I was so cool with my new, silver MP3 player I couldn't even stand it. Of course, I was late in this purchase because of my aforementioned animosity. Nonetheless, I thoroughly enjoyed it especially with my FM transmitter to bass-out in my "souped-up" Honda Civic. (That's what's up.)

Because of the iPhone hype as a senior in high school, my animosity returned as I purchased a Zune 80GB. This lasted me a long time as I adventured through the end of my high school career and into college life. That Zune was and still is a monster: big, heavy, durable.

Fast forward a few years and my mom bought me an iPhone 4 — score!

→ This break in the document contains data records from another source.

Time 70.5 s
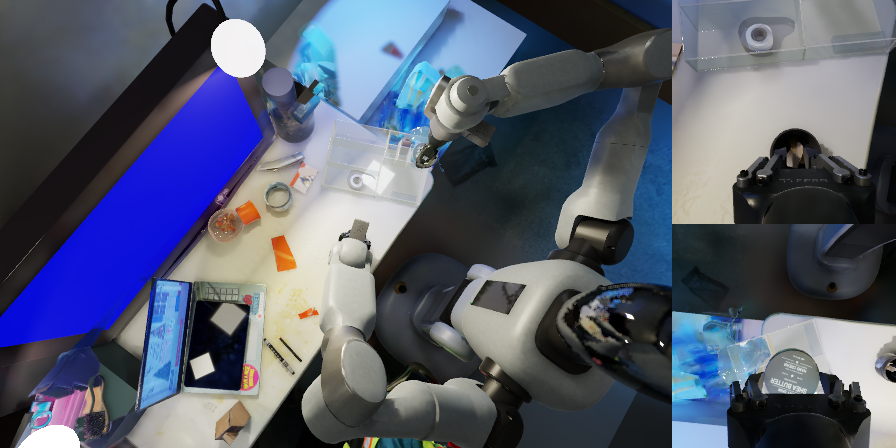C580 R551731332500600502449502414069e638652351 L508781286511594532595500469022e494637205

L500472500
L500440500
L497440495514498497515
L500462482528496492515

Since my true Apple iPhone 4 experience (along with two iMac experiences, one on which I'm currently typing), I have had nothing but positive thoughts and gratitude for such sophisticated pieces of technology. Apple Inc. as a corporation, and specifically Steve Jobs who served as CEO from 1997 to Aug. 2011, has revolutionized the globe's computing landscape, along with innovating MP3 player selections, touch-screen phone capabilities and tablet products.

My favorite news-related memory of Steve Jobs, since I have become an Apple junkie, was his "Stop holding the iPhone 4 wrong" response in June 2010 when the iPhone 4 was rumored to have horrible reception due to its antenna being placed on the bottom, left side of the device. He's so real.

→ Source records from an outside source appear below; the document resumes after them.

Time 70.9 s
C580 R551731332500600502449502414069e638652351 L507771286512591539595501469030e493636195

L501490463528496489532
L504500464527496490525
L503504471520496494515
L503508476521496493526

It's horribly depressing such a bright individual's time on Earth ran out. Although Steve Jobs passed away, his ideas and creations — Apple Inc. and all of its products — will undoubtedly continue to penetrate technological markets.

"Your time is limited…So, don't waste it living someone else's life…Don't let the noise of others' opinions drown out your own inner voice."ABC News

Thank you, Steve Jobs; I'm so gracious.

Jason Syptak is a senior marketing major and New Media editor for The Battalion.